2. Cream the butter and sugar with a handheld or stand mixer until it’s light and fluffy. This should take about 5-7 minutes.
3. Scrape the sides of the bowl and add yolks, vanilla and bourbon. Beat until combined. Lower the mixer speed to stir and gradually pour the eggnog in; beat until combined. Scrape the sides of the bowl again.
4. Add flour mixture to wet mixture and stir until incorporated. Scrape the sides and mound the cookie dough. Cover with plastic wrap or foil and refrigerate for 1 hour.
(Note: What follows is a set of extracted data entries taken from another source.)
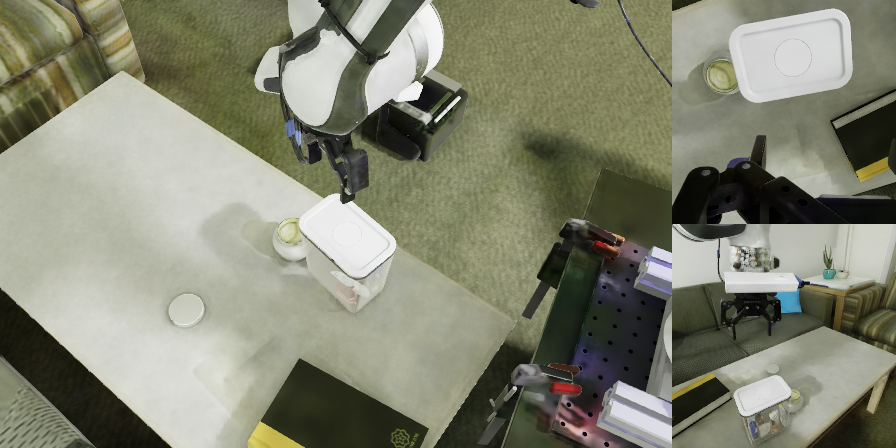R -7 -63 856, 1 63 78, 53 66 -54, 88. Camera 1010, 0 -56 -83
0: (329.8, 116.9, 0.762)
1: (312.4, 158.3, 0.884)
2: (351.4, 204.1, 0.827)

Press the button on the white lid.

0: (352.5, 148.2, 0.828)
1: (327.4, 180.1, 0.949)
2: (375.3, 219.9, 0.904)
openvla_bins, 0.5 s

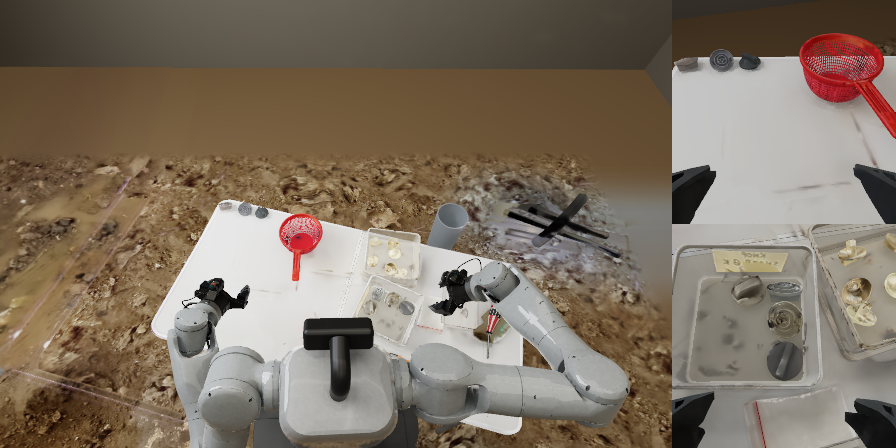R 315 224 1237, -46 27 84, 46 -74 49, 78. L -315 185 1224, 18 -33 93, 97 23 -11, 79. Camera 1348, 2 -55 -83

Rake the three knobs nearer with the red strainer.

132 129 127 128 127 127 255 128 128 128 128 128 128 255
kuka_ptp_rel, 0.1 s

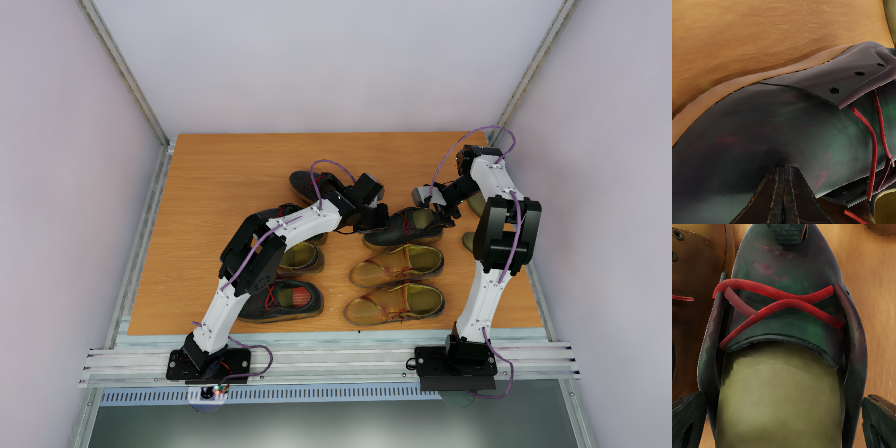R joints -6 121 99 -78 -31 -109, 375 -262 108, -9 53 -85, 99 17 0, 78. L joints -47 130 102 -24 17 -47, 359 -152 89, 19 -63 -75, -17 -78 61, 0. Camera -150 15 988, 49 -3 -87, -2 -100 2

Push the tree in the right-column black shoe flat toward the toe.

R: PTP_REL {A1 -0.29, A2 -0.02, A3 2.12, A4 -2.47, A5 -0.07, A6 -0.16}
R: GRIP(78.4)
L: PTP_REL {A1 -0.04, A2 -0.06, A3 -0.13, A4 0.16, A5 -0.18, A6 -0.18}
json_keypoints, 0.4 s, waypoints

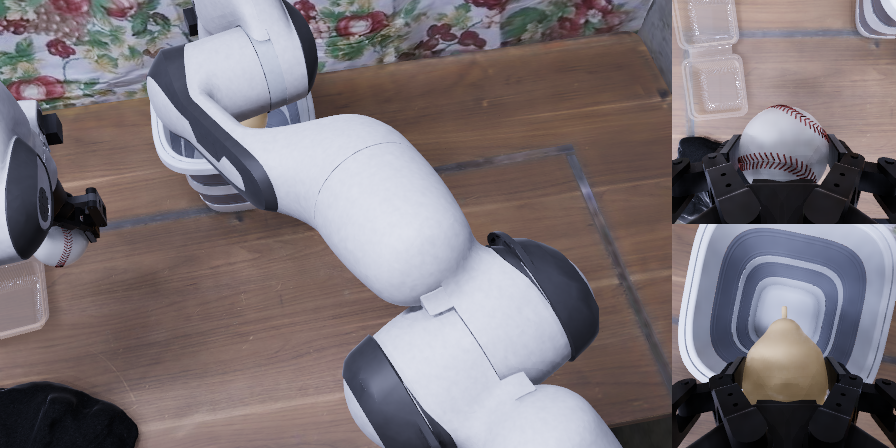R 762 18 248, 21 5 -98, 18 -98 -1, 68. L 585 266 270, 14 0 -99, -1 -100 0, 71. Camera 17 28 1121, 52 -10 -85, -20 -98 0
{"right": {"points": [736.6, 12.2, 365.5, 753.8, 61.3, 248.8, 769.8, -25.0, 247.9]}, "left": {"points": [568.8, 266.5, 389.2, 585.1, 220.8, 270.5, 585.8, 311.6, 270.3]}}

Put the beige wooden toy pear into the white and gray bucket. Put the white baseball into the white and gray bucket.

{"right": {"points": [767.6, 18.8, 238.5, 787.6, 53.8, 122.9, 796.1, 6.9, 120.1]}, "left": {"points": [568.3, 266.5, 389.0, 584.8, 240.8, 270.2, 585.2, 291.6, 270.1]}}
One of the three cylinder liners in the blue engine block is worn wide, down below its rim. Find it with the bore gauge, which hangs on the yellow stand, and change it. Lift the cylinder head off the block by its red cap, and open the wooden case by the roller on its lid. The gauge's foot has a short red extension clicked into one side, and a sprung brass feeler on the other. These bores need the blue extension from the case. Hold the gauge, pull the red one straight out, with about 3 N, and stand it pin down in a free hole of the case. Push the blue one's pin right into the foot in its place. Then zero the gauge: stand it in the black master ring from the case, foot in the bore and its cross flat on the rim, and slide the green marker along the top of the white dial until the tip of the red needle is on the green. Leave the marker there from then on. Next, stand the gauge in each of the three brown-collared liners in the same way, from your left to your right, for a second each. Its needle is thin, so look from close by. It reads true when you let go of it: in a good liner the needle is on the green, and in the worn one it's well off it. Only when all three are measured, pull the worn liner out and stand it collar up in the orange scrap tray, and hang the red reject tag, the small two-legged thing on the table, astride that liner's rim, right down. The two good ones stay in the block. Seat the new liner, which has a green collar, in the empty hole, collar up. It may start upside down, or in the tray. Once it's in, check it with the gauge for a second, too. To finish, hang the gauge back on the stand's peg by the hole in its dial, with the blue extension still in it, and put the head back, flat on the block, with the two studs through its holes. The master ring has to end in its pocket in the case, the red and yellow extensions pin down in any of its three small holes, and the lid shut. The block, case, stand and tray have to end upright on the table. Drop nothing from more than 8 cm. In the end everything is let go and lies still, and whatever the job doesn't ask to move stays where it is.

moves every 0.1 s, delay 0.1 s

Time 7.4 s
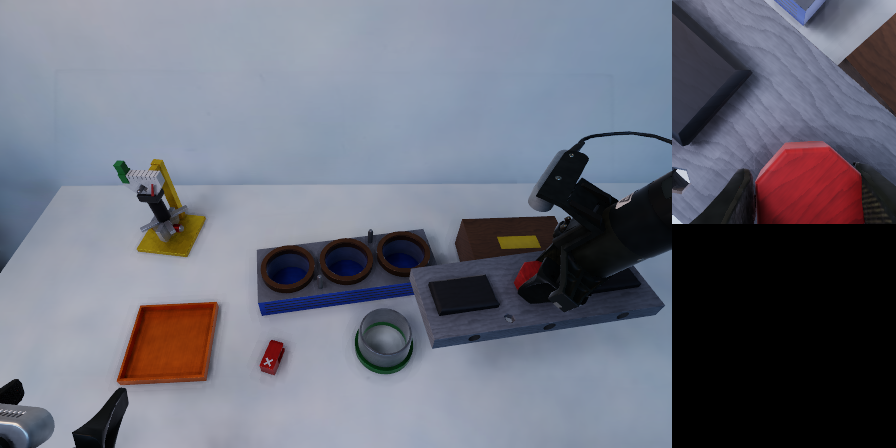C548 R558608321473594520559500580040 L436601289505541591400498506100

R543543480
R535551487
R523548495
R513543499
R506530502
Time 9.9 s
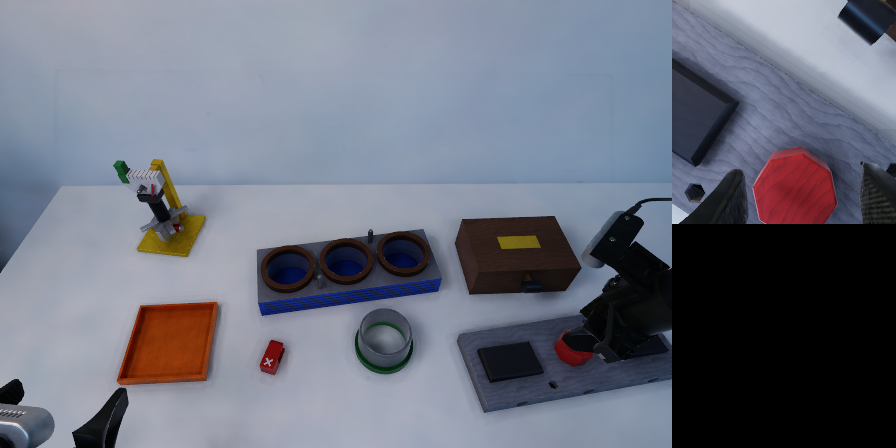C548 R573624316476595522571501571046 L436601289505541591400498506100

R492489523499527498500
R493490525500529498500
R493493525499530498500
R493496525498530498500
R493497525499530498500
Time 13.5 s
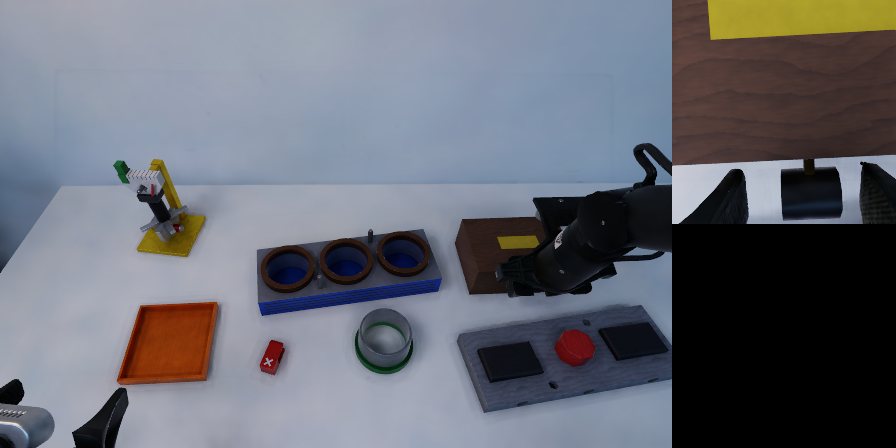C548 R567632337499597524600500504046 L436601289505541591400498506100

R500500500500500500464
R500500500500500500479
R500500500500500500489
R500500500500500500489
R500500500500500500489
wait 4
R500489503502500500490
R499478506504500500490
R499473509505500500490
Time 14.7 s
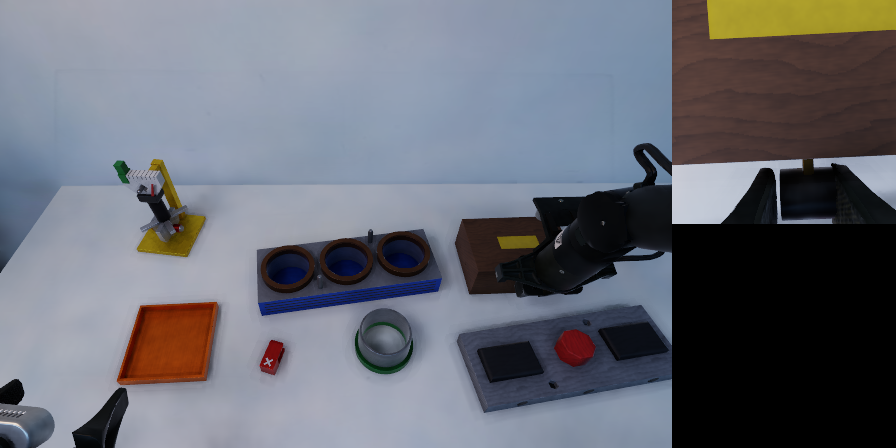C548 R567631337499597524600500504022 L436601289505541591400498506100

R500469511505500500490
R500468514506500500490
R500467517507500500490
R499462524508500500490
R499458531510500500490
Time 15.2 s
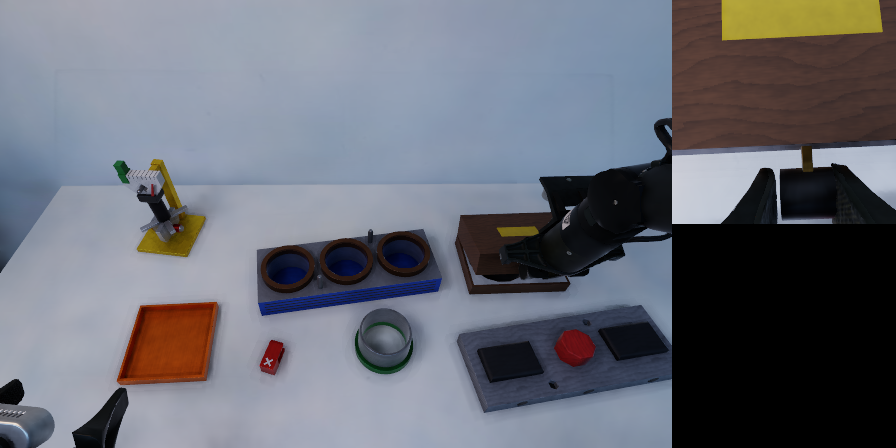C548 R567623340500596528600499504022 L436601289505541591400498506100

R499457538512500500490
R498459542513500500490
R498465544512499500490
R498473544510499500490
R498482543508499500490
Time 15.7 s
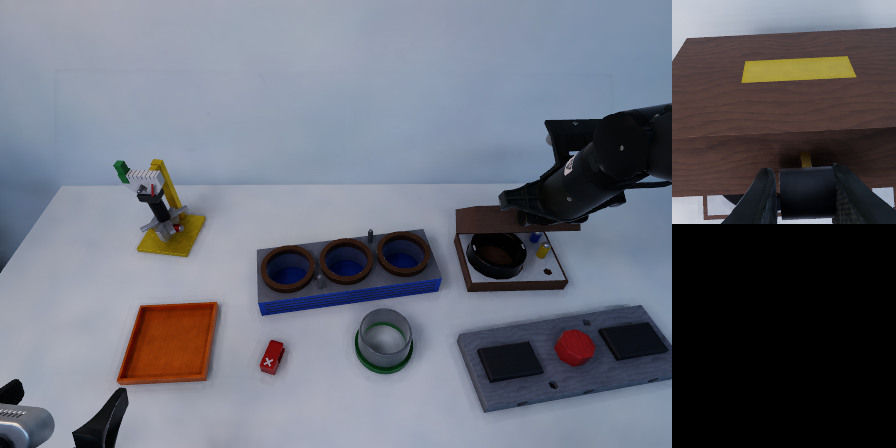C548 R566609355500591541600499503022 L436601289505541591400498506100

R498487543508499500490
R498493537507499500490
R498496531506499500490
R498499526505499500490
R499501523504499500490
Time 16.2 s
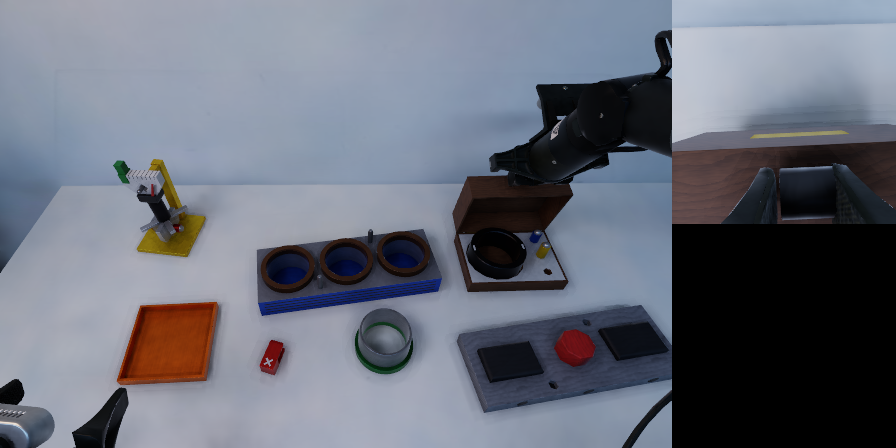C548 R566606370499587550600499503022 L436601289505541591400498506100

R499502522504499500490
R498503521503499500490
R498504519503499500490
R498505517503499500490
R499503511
5. Preheat oven to 400 F. Line a baking sheet with parchment paper. In a small bowl, whisk together the topping ingredients, sugar and nutmeg.
6. Using a cookie scoop, drop a dough portion into the bowl with the topping mixture. Spoon topping over the dough ball, gently shake off excess and place balls on the baking sheet 2″ apart. Place remaining dough back into the fridge to keep cold as each batch bakes.
7. Bake cookies for 9-10 minutes, or until the bottom edges are golden.
Serve warm with a glass of eggnog or let cool completely on a wire rack.
Pro Tip: You can store leftovers in an airtight container for up to 4 days.